La superficialidad regresa a la política británica

Cuando en Reino Unido empezó la resaca tras la conmoción por el Brexit y un político tory tras otro empezó a abandonar el barco que se hudía, de repente empezó a hablarse de hechos políticos. En la isla, muchos británicos que habían votado por la salida de la UE se asombraron de las consecuencias de su voto: la libra se desplomó, empresas de primera fila empezaron a reflexionar en voz alta sobre su salida de la City y Bruselas mostró decididamente la espalda al país. Detalles sobre los que habría sido mejor meditar antes, se discutieron a posteriori.

Sin embargo, parece haberse vuelto a disipar esa disposición de la opinión pública a enfrentarse con los hechos. Ahora Theresa May ha empuñado el timón y ya no se debate públicamente sobre el acceso al mercado interior europeo, sino sobre los tacones de aguja y los estampados de leopardo que la nueva primera ministra luce. Es evidente que con el caos político la seriedad ha vuelto a desaparecer del debate.

No obstante, hay que tomarse completamente en serio a May: con 59 años, lleva 30 en política y se la conoce por su línea dura en el Ministerio del Interior. Pero desde que fue designada premier, las extravagancias de su calzado causan mayor furor que la cuestión de cómo gestionará la salida británica de la UE. ¿Es esto superficial? Sí. ¿Sexista? También. ¿Puede hacerse algo al respecto? Probablemente no.

En la política, las mujeres, desde siempre, son juzgadas por su apariencia en mucha mayor medida que sus colegas masculinos. Hay razones obvias: un traje oscuro no se diferencia en gran cosa de otro traje oscuro, pero un vestido de colores llama de inmediato la atención. Margaret Thatcher, la primera mujer que llegó al 10 de Downing Street, fue una experta a la hora de extraer capital político de esa porción extra de atención. Sus blusas de seda, sus collares de perlas y sobre todo sus legendarios bolsos formaban parte de la escenificación de su poder, con el que logró sacar concesiones adicionales a la UE y quebrar la influencia de los sindicatos.

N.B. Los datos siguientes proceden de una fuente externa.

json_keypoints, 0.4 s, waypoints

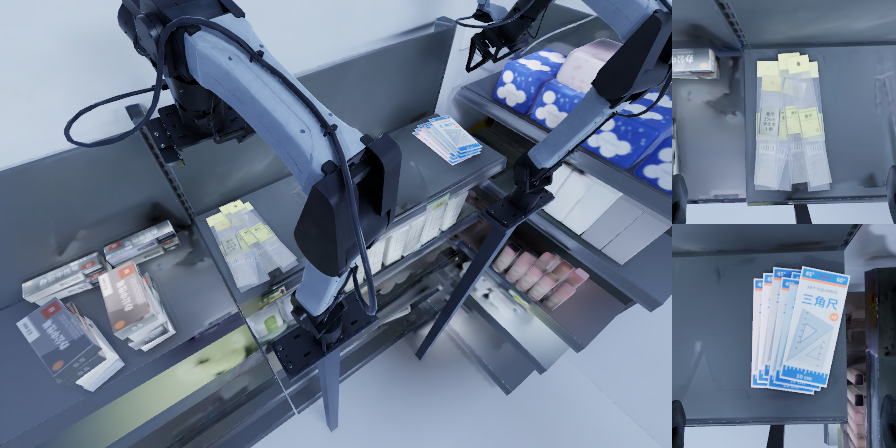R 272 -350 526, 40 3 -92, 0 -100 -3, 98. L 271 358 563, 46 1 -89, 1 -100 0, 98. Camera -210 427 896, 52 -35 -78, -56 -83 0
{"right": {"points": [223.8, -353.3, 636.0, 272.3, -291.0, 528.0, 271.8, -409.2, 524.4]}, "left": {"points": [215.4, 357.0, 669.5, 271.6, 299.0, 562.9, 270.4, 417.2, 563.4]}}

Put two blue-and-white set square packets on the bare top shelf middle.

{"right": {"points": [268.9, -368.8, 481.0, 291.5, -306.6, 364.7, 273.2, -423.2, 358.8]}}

Desde este punto de vista, Theresa May, que nunca ha ocultado su pasión por la moda, se encuentra en la mejor de las compañías. No se avergüenza de llamar la atención visualmente, a diferencia de lo que les ocurre a muchas políticas alemanas, empezando por Angela Merkel, que ha encontrado en el jersey de colores combinado con pantalones negros el complemento en la moda a su política: evitar al máximo el riesgo reduciendo al mínimo el factor espectáculo.

Hay algo que tranquiliza en lo que rodea a toda la expectación que despierta el llamativo vestuario de la nueva primera ministra: la pragmática May no permite que nada de esto la irrite. “Sé que tengo cerebro y que soy una persona a la que hay que tomarse en serio, así que puedo ponerme unos zapatos bonitos”, comentó con humor.

¿Queda con esto zanjado este desafortunado debate? Probablemente solo hasta que May lleve a su próximo acto público unas zapatillas con tachuelas que recuerden algo más al barrio chino que al de la sede gubernamental.

Quizá debamos ver la reestructuración del Gabinete de May bajo una luz completamente nueva: al nombrar ministro de Asuntos Exteriores al artista del espectáculo Boris Johnson, quizá la premier haya dado un golpe maestro de estrategia. Es posible que con esa designación May no solo haya logrado responsabilizar a Johnson —huidizo caballo de batalla del Brexit— de las negociaciones para el abandono de la Unión Europea, sino también ofrecer al regocijo público un payaso de brillante retórica. Cuando Johnson, con su peinado indómito y sus trajes birriosos, haga explotar minas diplomáticas, la dómina May podrá llevar botas altas de cuero: simplemente, la capacidad de sorpresa de la ciudadanía se habrá agotado.

Silke Mülherr es subdirectora de Internacional del diario berlinés Die Welt.